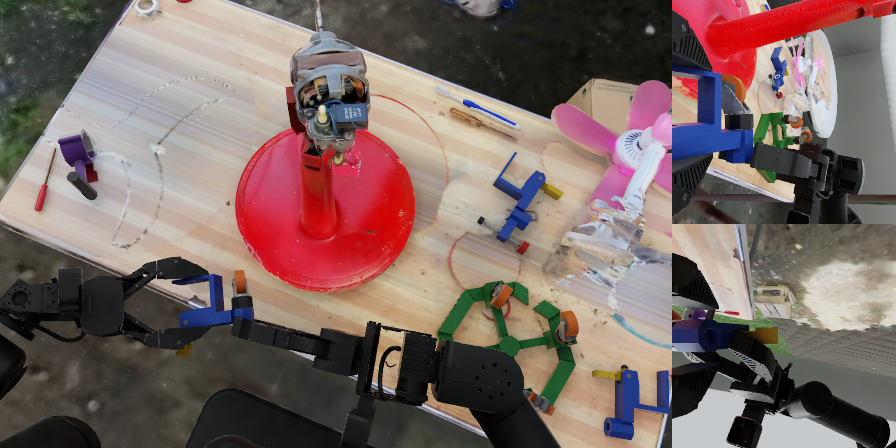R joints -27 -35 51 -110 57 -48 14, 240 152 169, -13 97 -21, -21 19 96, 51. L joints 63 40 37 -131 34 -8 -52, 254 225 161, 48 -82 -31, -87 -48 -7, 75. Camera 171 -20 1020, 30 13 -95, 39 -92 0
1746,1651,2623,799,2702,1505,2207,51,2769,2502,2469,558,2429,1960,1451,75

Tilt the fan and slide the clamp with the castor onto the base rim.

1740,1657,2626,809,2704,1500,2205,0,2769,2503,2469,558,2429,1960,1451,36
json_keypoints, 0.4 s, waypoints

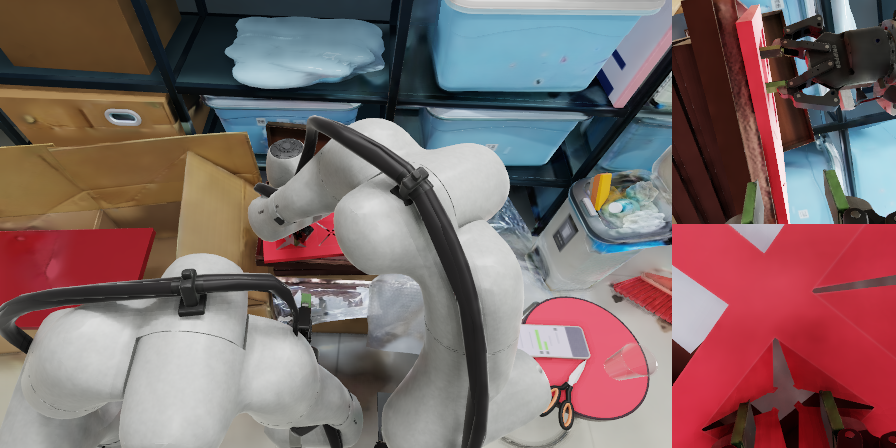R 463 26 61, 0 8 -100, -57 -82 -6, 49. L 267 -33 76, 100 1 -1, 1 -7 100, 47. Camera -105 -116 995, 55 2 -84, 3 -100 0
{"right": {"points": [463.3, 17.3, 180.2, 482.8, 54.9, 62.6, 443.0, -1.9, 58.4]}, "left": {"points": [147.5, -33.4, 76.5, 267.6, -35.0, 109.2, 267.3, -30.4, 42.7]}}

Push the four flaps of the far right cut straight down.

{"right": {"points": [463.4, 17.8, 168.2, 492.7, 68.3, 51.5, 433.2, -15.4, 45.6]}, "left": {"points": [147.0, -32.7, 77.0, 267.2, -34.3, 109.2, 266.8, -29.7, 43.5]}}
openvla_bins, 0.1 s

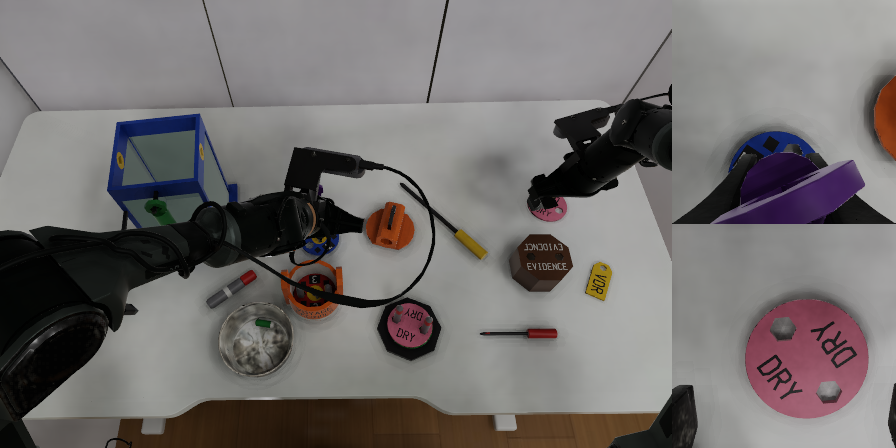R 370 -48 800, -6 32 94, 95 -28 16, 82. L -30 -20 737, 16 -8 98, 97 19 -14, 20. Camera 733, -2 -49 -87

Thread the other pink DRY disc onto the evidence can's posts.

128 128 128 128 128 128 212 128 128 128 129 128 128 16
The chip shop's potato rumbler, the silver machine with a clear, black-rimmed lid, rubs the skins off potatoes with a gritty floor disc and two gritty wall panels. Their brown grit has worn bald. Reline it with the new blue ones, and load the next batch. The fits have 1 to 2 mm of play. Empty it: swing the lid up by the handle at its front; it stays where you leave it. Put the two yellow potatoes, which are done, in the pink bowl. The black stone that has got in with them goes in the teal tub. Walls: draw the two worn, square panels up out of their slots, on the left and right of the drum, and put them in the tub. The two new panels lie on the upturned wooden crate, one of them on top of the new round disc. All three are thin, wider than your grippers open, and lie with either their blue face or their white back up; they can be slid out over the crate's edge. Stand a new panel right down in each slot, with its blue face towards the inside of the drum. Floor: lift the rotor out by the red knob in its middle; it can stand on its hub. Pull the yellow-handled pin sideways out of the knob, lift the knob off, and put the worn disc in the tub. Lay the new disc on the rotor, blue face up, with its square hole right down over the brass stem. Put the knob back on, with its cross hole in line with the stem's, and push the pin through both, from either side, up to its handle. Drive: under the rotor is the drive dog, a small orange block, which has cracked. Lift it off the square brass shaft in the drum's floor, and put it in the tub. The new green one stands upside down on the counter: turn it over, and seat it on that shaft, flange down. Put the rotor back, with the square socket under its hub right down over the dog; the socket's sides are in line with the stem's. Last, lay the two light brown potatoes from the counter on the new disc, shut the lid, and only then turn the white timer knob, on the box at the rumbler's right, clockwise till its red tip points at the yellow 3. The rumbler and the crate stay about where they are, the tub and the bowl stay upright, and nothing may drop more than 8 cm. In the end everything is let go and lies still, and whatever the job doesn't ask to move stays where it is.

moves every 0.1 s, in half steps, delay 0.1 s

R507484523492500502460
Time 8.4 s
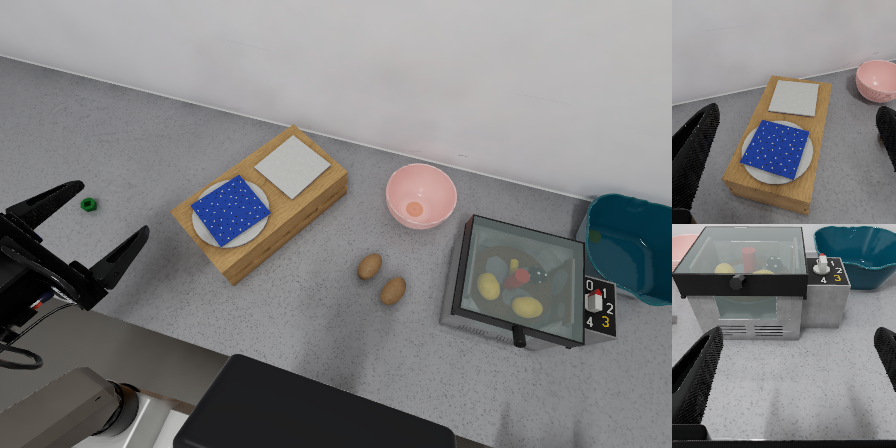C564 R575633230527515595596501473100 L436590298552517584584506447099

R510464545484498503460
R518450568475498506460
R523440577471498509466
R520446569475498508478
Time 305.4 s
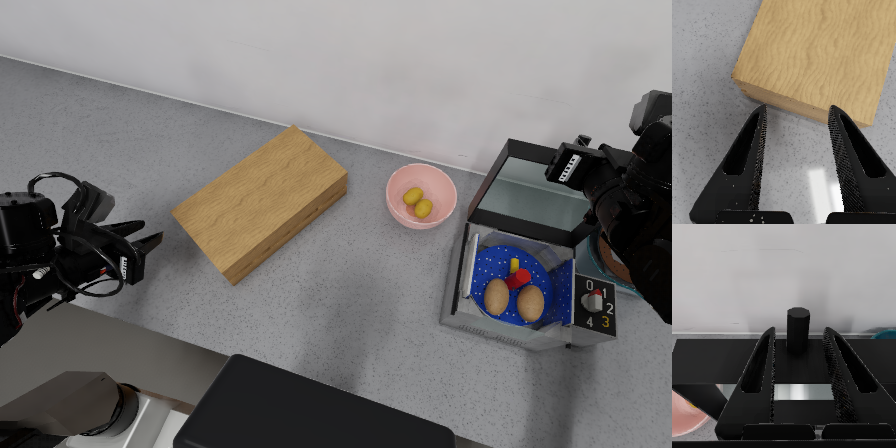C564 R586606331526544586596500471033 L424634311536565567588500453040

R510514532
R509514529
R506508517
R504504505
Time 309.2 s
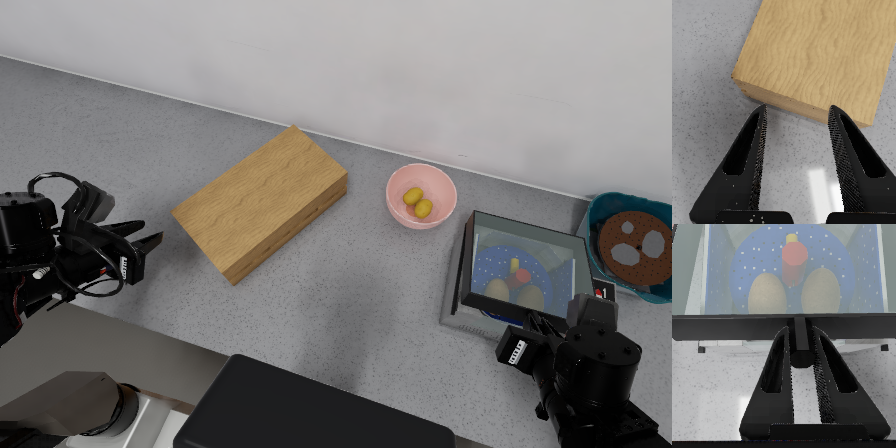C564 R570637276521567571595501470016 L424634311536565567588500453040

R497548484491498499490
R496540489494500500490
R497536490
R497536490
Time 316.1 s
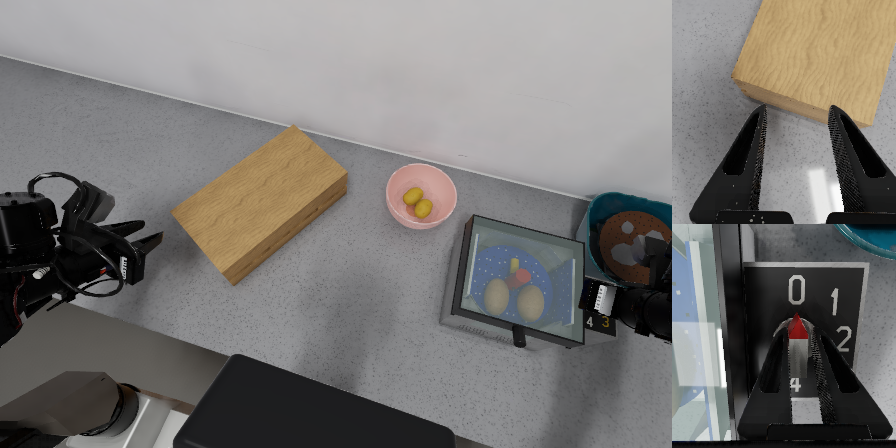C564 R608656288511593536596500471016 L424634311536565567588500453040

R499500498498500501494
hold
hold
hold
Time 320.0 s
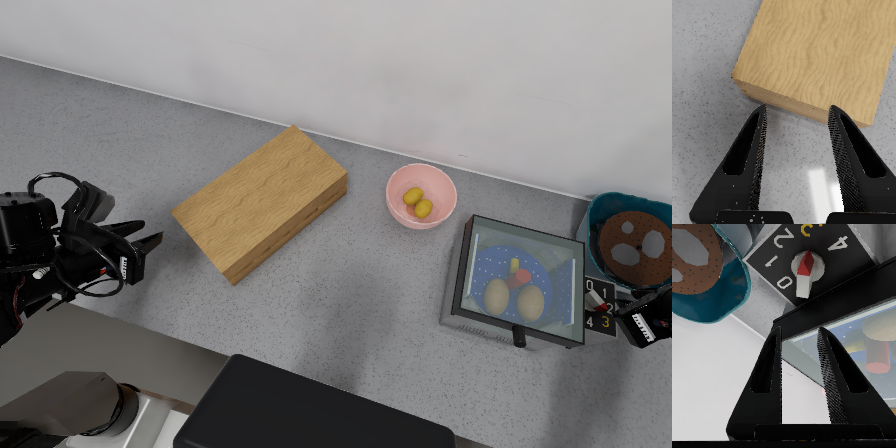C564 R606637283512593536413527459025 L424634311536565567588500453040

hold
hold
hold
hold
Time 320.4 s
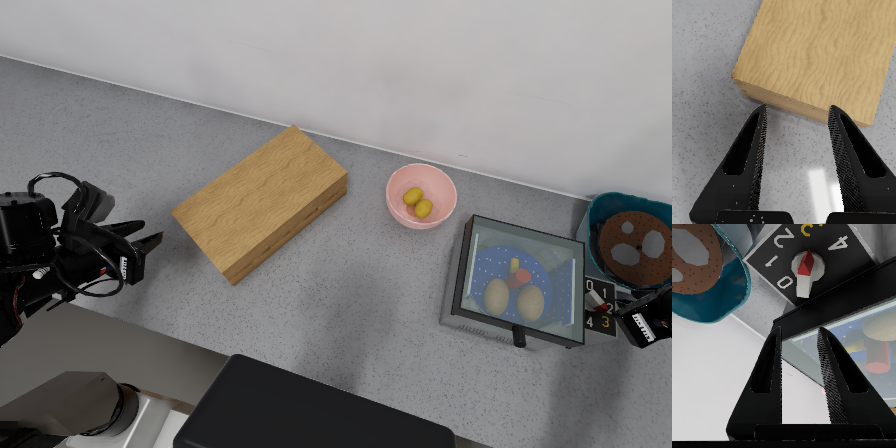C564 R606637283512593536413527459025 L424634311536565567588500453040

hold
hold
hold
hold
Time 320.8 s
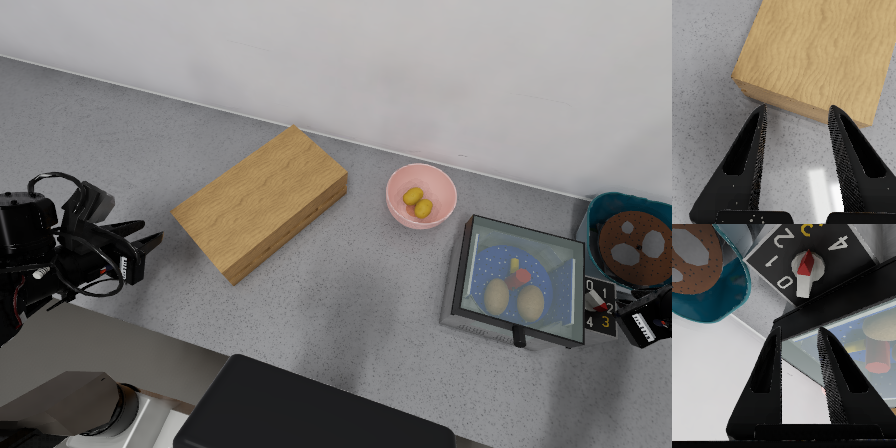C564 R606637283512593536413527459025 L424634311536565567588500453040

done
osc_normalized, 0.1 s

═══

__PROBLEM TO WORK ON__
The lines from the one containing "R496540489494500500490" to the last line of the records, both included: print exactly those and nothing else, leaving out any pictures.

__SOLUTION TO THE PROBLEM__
R496540489494500500490
R497536490
R497536490
Time 316.1 s
C564 R608656288511593536596500471016 L424634311536565567588500453040

R499500498498500501494
hold
hold
hold
Time 320.0 s
C564 R606637283512593536413527459025 L424634311536565567588500453040

hold
hold
hold
hold
Time 320.4 s
C564 R606637283512593536413527459025 L424634311536565567588500453040

hold
hold
hold
hold
Time 320.8 s
C564 R606637283512593536413527459025 L424634311536565567588500453040

done
osc_normalized, 0.1 s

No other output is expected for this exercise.